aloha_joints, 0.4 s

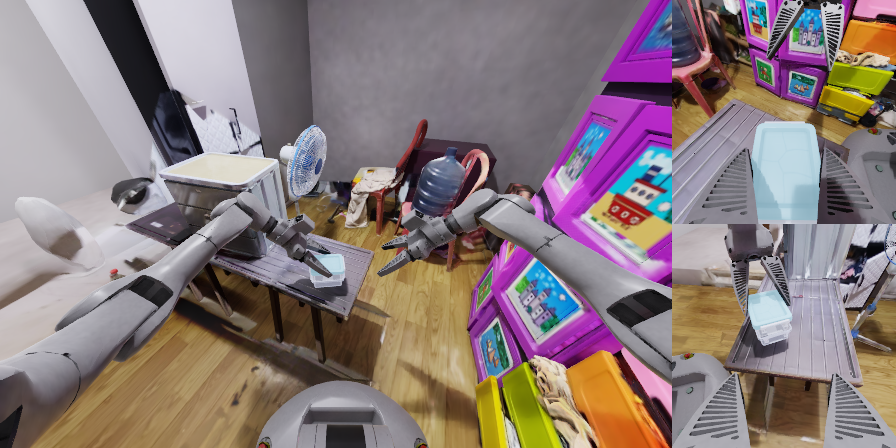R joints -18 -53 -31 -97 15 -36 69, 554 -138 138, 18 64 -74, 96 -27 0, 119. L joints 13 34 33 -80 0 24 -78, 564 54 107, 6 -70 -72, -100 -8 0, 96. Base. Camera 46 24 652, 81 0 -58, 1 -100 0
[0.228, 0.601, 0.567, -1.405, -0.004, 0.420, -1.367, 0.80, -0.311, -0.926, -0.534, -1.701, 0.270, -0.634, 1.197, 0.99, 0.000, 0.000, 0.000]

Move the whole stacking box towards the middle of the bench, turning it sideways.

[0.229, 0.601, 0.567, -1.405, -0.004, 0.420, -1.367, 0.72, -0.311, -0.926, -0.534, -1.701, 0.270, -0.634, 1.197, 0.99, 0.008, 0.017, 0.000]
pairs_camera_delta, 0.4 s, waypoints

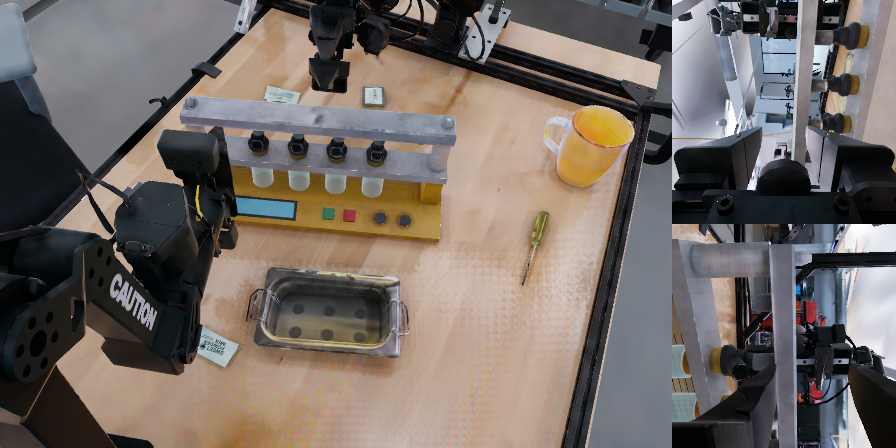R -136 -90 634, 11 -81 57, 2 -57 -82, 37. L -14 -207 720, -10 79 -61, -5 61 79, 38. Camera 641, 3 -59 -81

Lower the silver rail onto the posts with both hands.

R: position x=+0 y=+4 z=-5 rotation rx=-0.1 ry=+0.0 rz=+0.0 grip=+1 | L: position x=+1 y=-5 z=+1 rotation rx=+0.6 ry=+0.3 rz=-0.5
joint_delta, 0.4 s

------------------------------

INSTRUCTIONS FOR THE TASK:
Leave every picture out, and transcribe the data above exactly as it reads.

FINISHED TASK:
aloha_joints, 0.4 s

R joints -18 -53 -31 -97 15 -36 69, 554 -138 138, 18 64 -74, 96 -27 0, 119. L joints 13 34 33 -80 0 24 -78, 564 54 107, 6 -70 -72, -100 -8 0, 96. Base. Camera 46 24 652, 81 0 -58, 1 -100 0
[0.228, 0.601, 0.567, -1.405, -0.004, 0.420, -1.367, 0.80, -0.311, -0.926, -0.534, -1.701, 0.270, -0.634, 1.197, 0.99, 0.000, 0.000, 0.000]

Move the whole stacking box towards the middle of the bench, turning it sideways.

[0.229, 0.601, 0.567, -1.405, -0.004, 0.420, -1.367, 0.72, -0.311, -0.926, -0.534, -1.701, 0.270, -0.634, 1.197, 0.99, 0.008, 0.017, 0.000]
pairs_camera_delta, 0.4 s, waypoints

R -136 -90 634, 11 -81 57, 2 -57 -82, 37. L -14 -207 720, -10 79 -61, -5 61 79, 38. Camera 641, 3 -59 -81

Lower the silver rail onto the posts with both hands.

R: position x=+0 y=+4 z=-5 rotation rx=-0.1 ry=+0.0 rz=+0.0 grip=+1 | L: position x=+1 y=-5 z=+1 rotation rx=+0.6 ry=+0.3 rz=-0.5
joint_delta, 0.4 s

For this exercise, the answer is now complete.